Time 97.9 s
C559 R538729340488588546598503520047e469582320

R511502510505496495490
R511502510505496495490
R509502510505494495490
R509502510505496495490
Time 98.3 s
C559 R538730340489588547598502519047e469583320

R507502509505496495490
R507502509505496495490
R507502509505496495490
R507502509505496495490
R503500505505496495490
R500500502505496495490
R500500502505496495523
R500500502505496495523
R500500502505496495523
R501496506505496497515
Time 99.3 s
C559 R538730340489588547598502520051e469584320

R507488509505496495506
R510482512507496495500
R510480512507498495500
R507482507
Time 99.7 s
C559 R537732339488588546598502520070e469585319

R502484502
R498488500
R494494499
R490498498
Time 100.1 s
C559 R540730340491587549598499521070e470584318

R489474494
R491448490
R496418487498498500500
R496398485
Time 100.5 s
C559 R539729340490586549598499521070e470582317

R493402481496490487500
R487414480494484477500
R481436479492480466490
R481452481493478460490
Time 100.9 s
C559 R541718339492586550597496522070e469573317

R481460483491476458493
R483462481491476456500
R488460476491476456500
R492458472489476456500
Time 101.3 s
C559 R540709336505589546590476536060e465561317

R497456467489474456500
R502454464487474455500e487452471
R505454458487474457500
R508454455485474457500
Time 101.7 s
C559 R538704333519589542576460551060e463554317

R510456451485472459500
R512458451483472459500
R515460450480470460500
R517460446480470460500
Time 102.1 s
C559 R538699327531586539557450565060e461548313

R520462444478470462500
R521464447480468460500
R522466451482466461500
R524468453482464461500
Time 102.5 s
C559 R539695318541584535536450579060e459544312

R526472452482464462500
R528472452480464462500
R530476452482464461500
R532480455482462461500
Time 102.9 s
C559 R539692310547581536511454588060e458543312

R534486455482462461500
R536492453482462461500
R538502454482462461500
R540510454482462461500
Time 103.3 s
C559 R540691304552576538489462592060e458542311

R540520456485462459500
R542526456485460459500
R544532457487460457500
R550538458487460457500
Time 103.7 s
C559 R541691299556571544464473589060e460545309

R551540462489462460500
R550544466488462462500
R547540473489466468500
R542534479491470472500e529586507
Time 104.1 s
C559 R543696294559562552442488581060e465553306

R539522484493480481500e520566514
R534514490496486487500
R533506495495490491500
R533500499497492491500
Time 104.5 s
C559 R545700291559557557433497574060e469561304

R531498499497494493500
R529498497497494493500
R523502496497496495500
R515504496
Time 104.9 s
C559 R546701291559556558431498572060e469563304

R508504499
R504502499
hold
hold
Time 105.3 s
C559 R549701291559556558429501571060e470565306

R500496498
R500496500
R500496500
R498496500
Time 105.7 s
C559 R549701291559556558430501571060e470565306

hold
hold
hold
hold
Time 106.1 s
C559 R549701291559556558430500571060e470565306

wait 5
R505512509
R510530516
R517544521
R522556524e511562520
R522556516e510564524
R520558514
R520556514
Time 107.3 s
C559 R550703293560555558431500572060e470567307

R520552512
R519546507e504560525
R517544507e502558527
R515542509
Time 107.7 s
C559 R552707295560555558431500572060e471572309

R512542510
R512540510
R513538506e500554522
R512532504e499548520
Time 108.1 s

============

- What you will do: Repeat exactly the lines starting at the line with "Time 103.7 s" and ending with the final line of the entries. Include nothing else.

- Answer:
Time 103.7 s
C559 R541691299556571544464473589060e460545309

R551540462489462460500
R550544466488462462500
R547540473489466468500
R542534479491470472500e529586507
Time 104.1 s
C559 R543696294559562552442488581060e465553306

R539522484493480481500e520566514
R534514490496486487500
R533506495495490491500
R533500499497492491500
Time 104.5 s
C559 R545700291559557557433497574060e469561304

R531498499497494493500
R529498497497494493500
R523502496497496495500
R515504496
Time 104.9 s
C559 R546701291559556558431498572060e469563304

R508504499
R504502499
hold
hold
Time 105.3 s
C559 R549701291559556558429501571060e470565306

R500496498
R500496500
R500496500
R498496500
Time 105.7 s
C559 R549701291559556558430501571060e470565306

hold
hold
hold
hold
Time 106.1 s
C559 R549701291559556558430500571060e470565306

wait 5
R505512509
R510530516
R517544521
R522556524e511562520
R522556516e510564524
R520558514
R520556514
Time 107.3 s
C559 R550703293560555558431500572060e470567307

R520552512
R519546507e504560525
R517544507e502558527
R515542509
Time 107.7 s
C559 R552707295560555558431500572060e471572309

R512542510
R512540510
R513538506e500554522
R512532504e499548520
Time 108.1 s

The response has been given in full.